JURISPRUDENCIA

    Acto jurídico inexistente

     

    Se confirma la sentencia que declaró inexistentes diversos actos jurídicos por considerar que el poder apócrifo afecta inevitablemente a los actos jurídicos en lo que se lo utilizó.

     

     

    En la ciudad de Mar del Plata, a los 27 días del mes de setiembre de dos mil dieciocho, reunida la Excma. Cámara de Apelaciones en lo Civil y Comercial, Sala Segunda, en acuerdo ordinario a los efectos de dictar SENTENCIA ÚNICA en los autos caratulados “BARRA AIDOR CELESTE AURORA C/ SILEONI JOSE MARIO Y OTROS S/ NULIDAD DE ACTO JURÍDICO” y “BARRA AIDOR CELESTE AURORA C/ SILEONI JOSE MARIO Y OTRA S/ NULIDAD DE ACTO JURÍDICO”, habiéndose practicado oportunamente el sorteo prescripto por los artículos 168 de la Constitución de la Provincia y 263 del Código de Procedimientos en lo Civil y Comercial, resultó que la votación debía ser en el siguiente orden: Dres. Ricardo D. Monterisi y Roberto J. Loustaunau.

    El Tribunal resolvió plantear y votar las siguientes

    CUESTIONES

    1a.) Es justa la sentencia única dictada a fs. 1532/1549 del expte. N° 133.023 y fs. 353/370 del expte. N° 160.088?

    2a.) Qué pronunciamiento corresponde dictar?
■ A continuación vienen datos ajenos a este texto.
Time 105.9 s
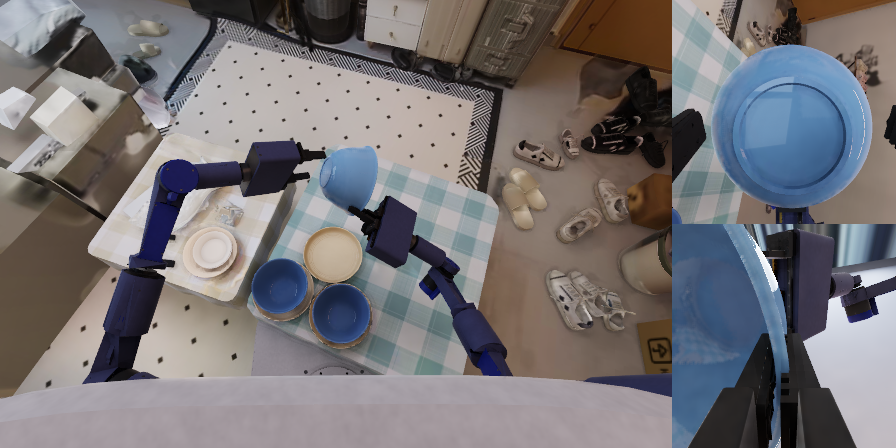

    A LA PRIMERA CUESTIÓN PLANTEADA EL SEÑOR JUEZ DR. RICARDO MONTERISI DIJO:

    I) La sentencia única dictada a fs. 1532/1549 del expte. N° 133.023 y fs. 353/370 del expte. N° 160.088 viene a conocimiento de este Tribunal de Alzada con motivo de los recursos de apelación deducidos a fs. 1571 y 1589 del expte. 133.023.
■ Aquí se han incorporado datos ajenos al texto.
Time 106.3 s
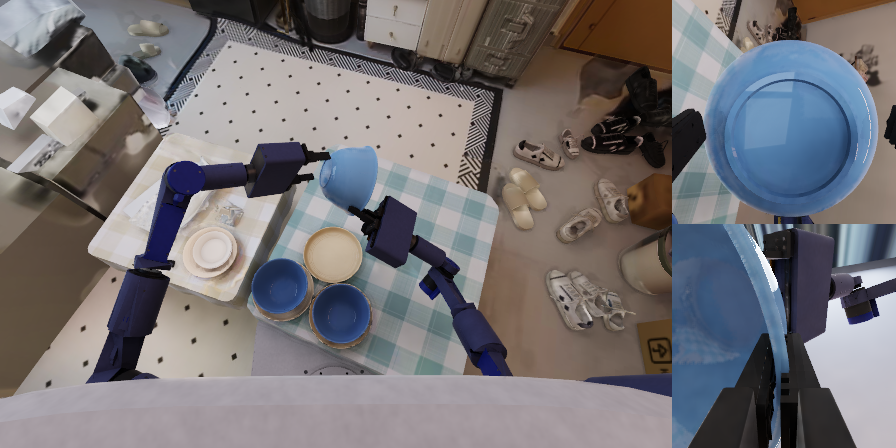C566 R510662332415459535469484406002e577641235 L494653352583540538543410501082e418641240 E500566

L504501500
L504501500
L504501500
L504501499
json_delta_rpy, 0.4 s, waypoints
    El a quo hizo lugar a las demandas promovidas por CELESTE AURORA BARRA AIDOR contra los demandados JOSÉ MARIO SILEONI, HUGO LUIS SILEONI, ALEJANDRO MARCOS DEL COTO y GRISEL ESTER CIANCI, declarando la inexistencia de los siguientes actos jurídicos: poder invocado por Erasmo Ramón Barra Aidor respecto de Clemente Tueso y María Aurora Tueso y Russo según testimonio volcado al folio N°...; sustituciones de poder instrumentadas mediante escrituras N° ... y ... pasadas ante la Notaria Susana Inés Ravalli; boleto de compraventa de fecha 5-10-1995 suscripto por Carlos Eduardo Camilli en calidad de vendedor; sustitución de poder instrumentada por escritura N° ... pasada ante el Notario Juan Mario Bernasconi; compraventa instrumentada mediante escritura N° ... pasada ante dicho Notario con relación al inmueble matrícula ... del Partido de General Pueyrredón, y compraventa instrumentada mediante escritura N° ... pasada ante el citado Notario con relación al indicado inmueble matrícula ... del Partido de General Pueyrredón.
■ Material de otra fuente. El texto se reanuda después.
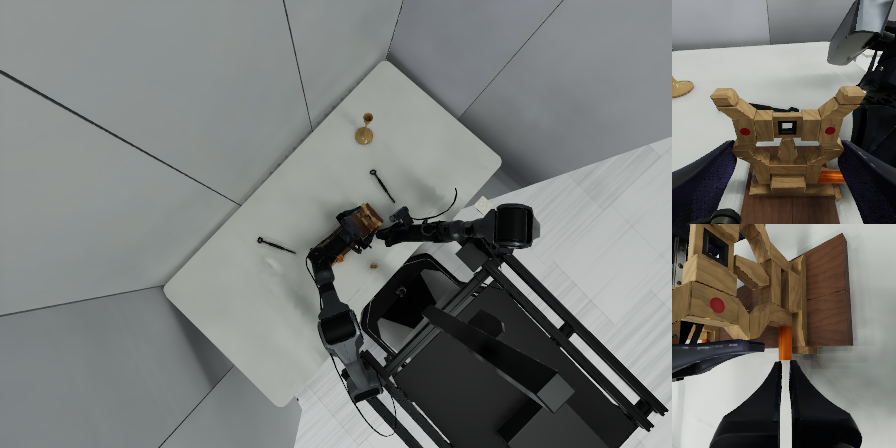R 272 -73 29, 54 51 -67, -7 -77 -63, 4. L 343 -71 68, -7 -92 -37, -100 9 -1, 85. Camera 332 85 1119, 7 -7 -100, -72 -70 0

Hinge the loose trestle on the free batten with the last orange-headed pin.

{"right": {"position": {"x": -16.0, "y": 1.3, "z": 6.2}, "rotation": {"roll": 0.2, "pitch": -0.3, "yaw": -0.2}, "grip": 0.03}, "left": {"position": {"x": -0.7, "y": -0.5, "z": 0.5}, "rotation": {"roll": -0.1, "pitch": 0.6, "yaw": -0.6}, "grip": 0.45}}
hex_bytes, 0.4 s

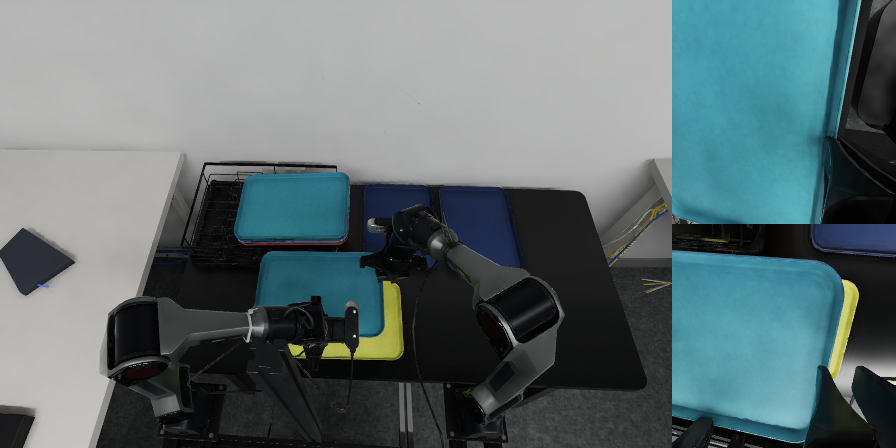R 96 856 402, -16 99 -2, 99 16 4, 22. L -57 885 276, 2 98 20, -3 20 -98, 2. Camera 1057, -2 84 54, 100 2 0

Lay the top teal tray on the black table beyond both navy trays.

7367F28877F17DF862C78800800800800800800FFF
    Simultáneamente, receptó la acción por reivindicación incoada con respecto al inmueble arriba mencionado, condenando a los accionados a restituirlo a la parte actora dentro del término de diez días de quedar firme el pronunciamiento e imponiendo las costas a los vencidos.

    Rechazó el reclamo resarcitorio promovido contra el Registro de la Propiedad Inmueble, con costas a cargo de la parte actora. En cuanto a los terceros intervinientes (herederos del notario Fernández Speroni, notaria Susana Ravalli y notario Juan Mario Bernasconi), declaró que el pronunciamiento los afecta como a los litigantes principales, eximiendo de costas a los primeros e imponiendo las costas generadas por su actuación a exclusivo cargo de los terceros Ravalli y Bernasconi respectivamente.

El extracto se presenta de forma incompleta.